優輝は自分の気持ちをはっきりとさせるべきだと思った。ずっと言えなかった事を自分の言葉で伝えなければ、いつまでもむつみは、自分に関わってくる。
「やめるよ。」
「どうして?」
「既にやめていたから。次の試合に出るのが特別なだけ。」
優輝がむつみを見る。
「聞いたんだろ?笹本絵里に。俺がテニスをしていなかったら、卓也は怪我なんてしなかったんだ。俺は、晴己さんの好意を当たり前のように受けていた。それが周囲の反感を買っている事は知っていたけれど、晴己さんの好意を拒む事をしなかった。」
優輝は7月を思い出していた。
「呼び出された場所に卓也が一緒に行くと言ってくれた時も拒まなかった。あいつらは、俺に怪我をさせようと思っていただけなのに。」
むつみは、優輝に助けられた時を思い出していた。
「テニスをやめるのは卓也君の怪我が原因だから?そんな事を言われたら、卓也君が辛いわ。」
優輝は、触れられたくない部分に触れられた気がした。むつみの言っている事は正しい。優輝自身が気付いていた事だ。

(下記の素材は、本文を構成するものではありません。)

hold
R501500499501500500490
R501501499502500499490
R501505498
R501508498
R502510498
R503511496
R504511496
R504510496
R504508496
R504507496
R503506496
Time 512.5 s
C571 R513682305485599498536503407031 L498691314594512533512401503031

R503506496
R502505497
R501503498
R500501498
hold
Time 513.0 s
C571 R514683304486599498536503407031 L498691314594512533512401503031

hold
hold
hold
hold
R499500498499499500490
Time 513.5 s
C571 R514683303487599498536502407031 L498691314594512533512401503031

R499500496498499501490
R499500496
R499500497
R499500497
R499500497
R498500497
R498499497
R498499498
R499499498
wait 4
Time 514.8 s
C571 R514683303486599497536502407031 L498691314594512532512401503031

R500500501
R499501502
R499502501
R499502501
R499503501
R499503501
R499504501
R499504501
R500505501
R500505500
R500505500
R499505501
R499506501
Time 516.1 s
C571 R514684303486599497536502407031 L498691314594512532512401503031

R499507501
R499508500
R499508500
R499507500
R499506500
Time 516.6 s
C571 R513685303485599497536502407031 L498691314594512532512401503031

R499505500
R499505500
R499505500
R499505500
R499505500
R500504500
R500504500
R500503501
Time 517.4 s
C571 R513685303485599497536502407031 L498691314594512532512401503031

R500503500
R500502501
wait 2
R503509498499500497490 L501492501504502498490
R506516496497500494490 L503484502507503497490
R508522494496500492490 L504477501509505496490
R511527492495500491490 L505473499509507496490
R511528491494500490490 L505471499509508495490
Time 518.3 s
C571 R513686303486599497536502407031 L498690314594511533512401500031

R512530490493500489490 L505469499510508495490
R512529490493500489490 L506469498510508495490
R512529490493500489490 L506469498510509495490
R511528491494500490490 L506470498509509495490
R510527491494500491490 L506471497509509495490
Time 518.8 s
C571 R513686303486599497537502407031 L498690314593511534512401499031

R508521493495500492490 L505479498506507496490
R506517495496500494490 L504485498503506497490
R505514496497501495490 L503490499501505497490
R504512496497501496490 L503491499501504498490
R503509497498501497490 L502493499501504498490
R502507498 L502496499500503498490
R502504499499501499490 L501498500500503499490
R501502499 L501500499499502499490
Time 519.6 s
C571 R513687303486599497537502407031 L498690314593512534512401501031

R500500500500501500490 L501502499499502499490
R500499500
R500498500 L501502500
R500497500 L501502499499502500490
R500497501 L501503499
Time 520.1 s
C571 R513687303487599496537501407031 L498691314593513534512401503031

「周りから言われる。怪我をしなかったら優輝君は責任を感じなかった。テニスをやめる事なんてなかった。また一人、実力のある選手が潰されたって。」
自分で言って自分を苦しめているようにむつみは感じる。同じような言葉を、何度も言われた事がある。
「その怪我が、俺が原因なんだよ。」
「やめて何が変わるの?怪我をした事実は消えないわ。」
優輝は目を見開いた。
「そんな事でやめるの?」
「そんな事?俺にとっては重要な事だよ。」
「それなら、どうして試合に出るの?やめるのなら出なくてもいいじゃない。」
むつみの意見は尤もだった。
でも、その口調が晴己と重なり、絵里のマンションの駐車場での晴己を思い出してしまう。
「俺は」
「私のため?」
優輝が言葉を呑み込んだ。
「私が優輝君に怪我をさせてしまったから?治った事を私に伝える為?はる兄が…頼んだから?」
優輝は、苛々とした。
晴己に頼まれたのは事実だし、自分もそれに従うほうが楽だと思っていた。
だけど、むつみには言われたくなかった。
「でも、勝たなきゃ何も意味がない。」
むつみの言葉に優輝は息を呑んだ。
「負けたら、怪我が原因だと思っちゃう。もし捻挫していなかったら、もっと練習できたのに、って。」
「違う!」
むつみが絵里から“話”を聞いている事を優輝は思い出した。

「でも、はる兄はそうだったわ。」
「…晴己さんはずっとテニスを続けていた。」
「怪我は致命傷ではなかったかもしれない。私は、分からないの。はる兄の言葉を信じて良いのか、他の人たちの言葉を信じて良いのか。優輝君が言ったように、はる兄は」
むつみの声が少し震えていた。
「私のためなら、嘘だってつくと思う。それを事実にすることも、可能だわ。」
優輝は絵里の言葉を思い出していた。
『どうして晴己様は結婚なさったの?斉藤むつみが成人するのを待てば良かったでしょう?』
絵里の言葉は、優輝に嫌悪感を抱かせていた。